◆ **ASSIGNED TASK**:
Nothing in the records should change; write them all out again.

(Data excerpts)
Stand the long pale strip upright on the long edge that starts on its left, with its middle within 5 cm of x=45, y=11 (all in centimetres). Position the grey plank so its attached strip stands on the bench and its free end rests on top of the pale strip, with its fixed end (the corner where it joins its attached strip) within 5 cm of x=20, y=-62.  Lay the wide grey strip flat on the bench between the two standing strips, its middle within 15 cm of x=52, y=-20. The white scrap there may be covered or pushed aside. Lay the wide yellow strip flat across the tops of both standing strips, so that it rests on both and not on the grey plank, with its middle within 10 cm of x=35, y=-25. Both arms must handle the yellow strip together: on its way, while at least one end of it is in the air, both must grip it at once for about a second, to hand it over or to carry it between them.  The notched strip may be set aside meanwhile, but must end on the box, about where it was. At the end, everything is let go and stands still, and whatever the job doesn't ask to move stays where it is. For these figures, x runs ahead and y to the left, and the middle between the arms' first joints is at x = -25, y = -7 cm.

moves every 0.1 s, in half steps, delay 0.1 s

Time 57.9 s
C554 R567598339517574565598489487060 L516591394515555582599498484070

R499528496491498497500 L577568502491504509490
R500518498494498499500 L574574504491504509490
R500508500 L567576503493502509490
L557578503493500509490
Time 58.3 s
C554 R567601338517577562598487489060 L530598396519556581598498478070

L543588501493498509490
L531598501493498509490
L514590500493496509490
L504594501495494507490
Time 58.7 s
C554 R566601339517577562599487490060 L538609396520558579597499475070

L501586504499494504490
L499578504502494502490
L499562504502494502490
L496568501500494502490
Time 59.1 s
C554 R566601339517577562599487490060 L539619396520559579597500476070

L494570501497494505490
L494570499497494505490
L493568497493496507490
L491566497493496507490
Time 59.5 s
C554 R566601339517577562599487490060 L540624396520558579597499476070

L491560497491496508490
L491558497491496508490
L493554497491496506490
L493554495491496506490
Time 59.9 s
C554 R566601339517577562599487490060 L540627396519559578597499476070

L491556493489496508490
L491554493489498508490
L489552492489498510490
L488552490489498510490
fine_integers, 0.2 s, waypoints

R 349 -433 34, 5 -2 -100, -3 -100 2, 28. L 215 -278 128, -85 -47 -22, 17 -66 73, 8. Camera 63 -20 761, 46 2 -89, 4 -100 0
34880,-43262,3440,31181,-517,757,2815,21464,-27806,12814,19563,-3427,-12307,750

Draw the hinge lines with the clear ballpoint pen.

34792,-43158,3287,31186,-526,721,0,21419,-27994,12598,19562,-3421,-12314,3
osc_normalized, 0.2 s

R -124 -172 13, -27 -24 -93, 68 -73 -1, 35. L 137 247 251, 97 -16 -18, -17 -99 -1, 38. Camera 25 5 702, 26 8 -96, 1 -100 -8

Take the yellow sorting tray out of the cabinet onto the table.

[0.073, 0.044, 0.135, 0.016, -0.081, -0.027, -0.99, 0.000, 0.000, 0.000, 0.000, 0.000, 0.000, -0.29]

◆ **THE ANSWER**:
Stand the long pale strip upright on the long edge that starts on its left, with its middle within 5 cm of x=45, y=11 (all in centimetres). Position the grey plank so its attached strip stands on the bench and its free end rests on top of the pale strip, with its fixed end (the corner where it joins its attached strip) within 5 cm of x=20, y=-62.  Lay the wide grey strip flat on the bench between the two standing strips, its middle within 15 cm of x=52, y=-20. The white scrap there may be covered or pushed aside. Lay the wide yellow strip flat across the tops of both standing strips, so that it rests on both and not on the grey plank, with its middle within 10 cm of x=35, y=-25. Both arms must handle the yellow strip together: on its way, while at least one end of it is in the air, both must grip it at once for about a second, to hand it over or to carry it between them.  The notched strip may be set aside meanwhile, but must end on the box, about where it was. At the end, everything is let go and stands still, and whatever the job doesn't ask to move stays where it is. For these figures, x runs ahead and y to the left, and the middle between the arms' first joints is at x = -25, y = -7 cm.

moves every 0.1 s, in half steps, delay 0.1 s

Time 57.9 s
C554 R567598339517574565598489487060 L516591394515555582599498484070

R499528496491498497500 L577568502491504509490
R500518498494498499500 L574574504491504509490
R500508500 L567576503493502509490
L557578503493500509490
Time 58.3 s
C554 R567601338517577562598487489060 L530598396519556581598498478070

L543588501493498509490
L531598501493498509490
L514590500493496509490
L504594501495494507490
Time 58.7 s
C554 R566601339517577562599487490060 L538609396520558579597499475070

L501586504499494504490
L499578504502494502490
L499562504502494502490
L496568501500494502490
Time 59.1 s
C554 R566601339517577562599487490060 L539619396520559579597500476070

L494570501497494505490
L494570499497494505490
L493568497493496507490
L491566497493496507490
Time 59.5 s
C554 R566601339517577562599487490060 L540624396520558579597499476070

L491560497491496508490
L491558497491496508490
L493554497491496506490
L493554495491496506490
Time 59.9 s
C554 R566601339517577562599487490060 L540627396519559578597499476070

L491556493489496508490
L491554493489498508490
L489552492489498510490
L488552490489498510490
fine_integers, 0.2 s, waypoints

R 349 -433 34, 5 -2 -100, -3 -100 2, 28. L 215 -278 128, -85 -47 -22, 17 -66 73, 8. Camera 63 -20 761, 46 2 -89, 4 -100 0
34880,-43262,3440,31181,-517,757,2815,21464,-27806,12814,19563,-3427,-12307,750

Draw the hinge lines with the clear ballpoint pen.

34792,-43158,3287,31186,-526,721,0,21419,-27994,12598,19562,-3421,-12314,3
osc_normalized, 0.2 s

R -124 -172 13, -27 -24 -93, 68 -73 -1, 35. L 137 247 251, 97 -16 -18, -17 -99 -1, 38. Camera 25 5 702, 26 8 -96, 1 -100 -8

Take the yellow sorting tray out of the cabinet onto the table.

[0.073, 0.044, 0.135, 0.016, -0.081, -0.027, -0.99, 0.000, 0.000, 0.000, 0.000, 0.000, 0.000, -0.29]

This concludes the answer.